His book of criticism, (小説神髓, Shōsetsu Shinzui), helped free novels and dramas from the low opinion that the Japanese had of such literature. Tsubouchi's writings on realism in literature influenced Masaoka Shiki's ideas about realism in haiku. Tsubouchi's novel, (當世書生氣質, Tōsei Shosei Katagi), was one of the earliest modern novels in Japan.

His Kabuki play (桐一葉, Kiri Hitoha) was influenced by his studies of both the famous Kabuki and Jōruri (puppet theater) dramatist Chikamatsu Monzaemon and William Shakespeare. The play, in turn, influenced modern Kabuki.
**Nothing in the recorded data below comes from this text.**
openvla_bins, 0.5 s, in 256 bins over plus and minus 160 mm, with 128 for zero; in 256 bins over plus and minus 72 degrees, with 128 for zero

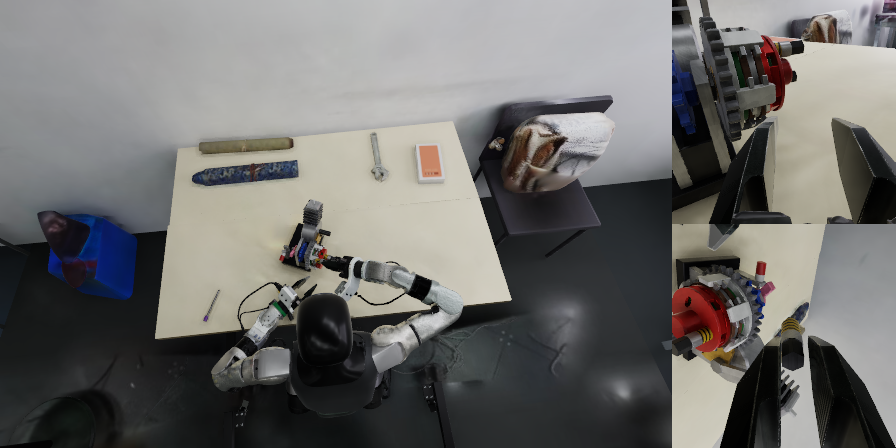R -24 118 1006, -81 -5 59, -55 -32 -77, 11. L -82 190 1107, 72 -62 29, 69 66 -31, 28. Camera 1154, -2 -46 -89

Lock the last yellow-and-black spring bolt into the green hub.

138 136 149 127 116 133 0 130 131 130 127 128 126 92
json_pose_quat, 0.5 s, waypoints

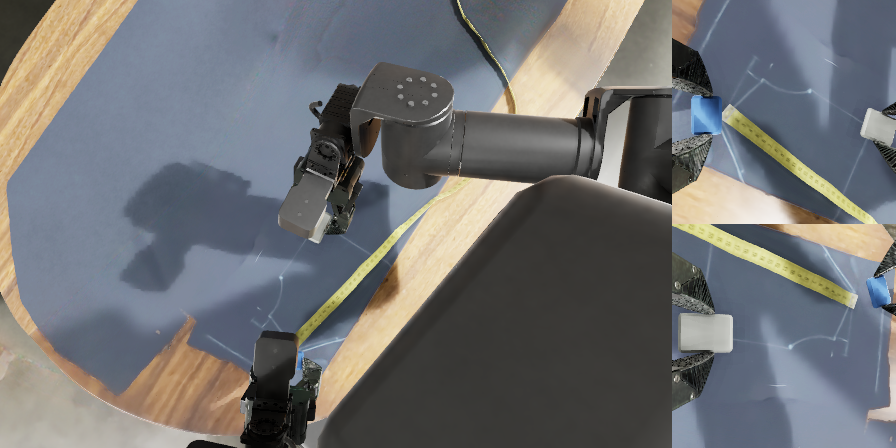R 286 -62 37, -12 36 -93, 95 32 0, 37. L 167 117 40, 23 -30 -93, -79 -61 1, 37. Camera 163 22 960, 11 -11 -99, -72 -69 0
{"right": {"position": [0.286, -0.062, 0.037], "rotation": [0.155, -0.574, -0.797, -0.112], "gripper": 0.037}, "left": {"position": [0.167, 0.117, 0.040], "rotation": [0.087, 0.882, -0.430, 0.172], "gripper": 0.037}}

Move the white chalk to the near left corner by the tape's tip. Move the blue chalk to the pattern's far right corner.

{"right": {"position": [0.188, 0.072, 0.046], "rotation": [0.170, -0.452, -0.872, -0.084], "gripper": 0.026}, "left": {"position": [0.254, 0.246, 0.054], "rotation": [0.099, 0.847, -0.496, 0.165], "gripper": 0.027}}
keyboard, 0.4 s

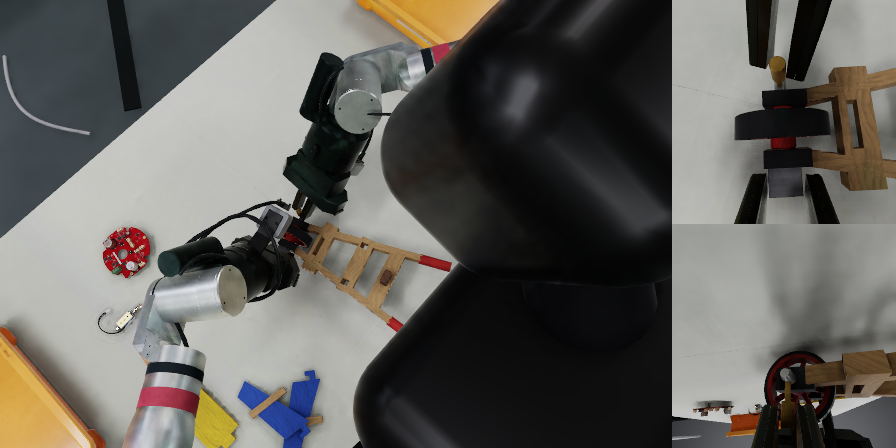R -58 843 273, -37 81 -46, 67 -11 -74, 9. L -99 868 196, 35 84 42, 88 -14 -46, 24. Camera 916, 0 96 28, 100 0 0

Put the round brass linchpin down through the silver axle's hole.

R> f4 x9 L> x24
He also did a complete translation of the plays of Shakespeare, written in the old-fashion language of Kabuki.

His modern play, (新曲浦島, Shinkyoku Urashima), incorporating traditional dance and music, was a popular and critical success. The play was a retelling of a familiar Japanese folk-tale with a Rip Van Winkle-like protagonist, Urashima Tarō.

Besides Shakespeare, he also translated a number of other works from English into Japanese, including Sir Walter Scott's The Bride of Lammermoor (春風情話, Shunpū Jōwa) and Bulwer-Lytton's novel Rienzi, the Last of the Roman Tribunes (慨世士傳, Gaiseishiden).

Tsubouchi founded and edited the periodical (早稲田文学, Waseda Bungaku), which published from 1891 to 1898. Tsubouchi is also noted for the long running ronsō (literary dispute) that he carried on with Mori Ōgai.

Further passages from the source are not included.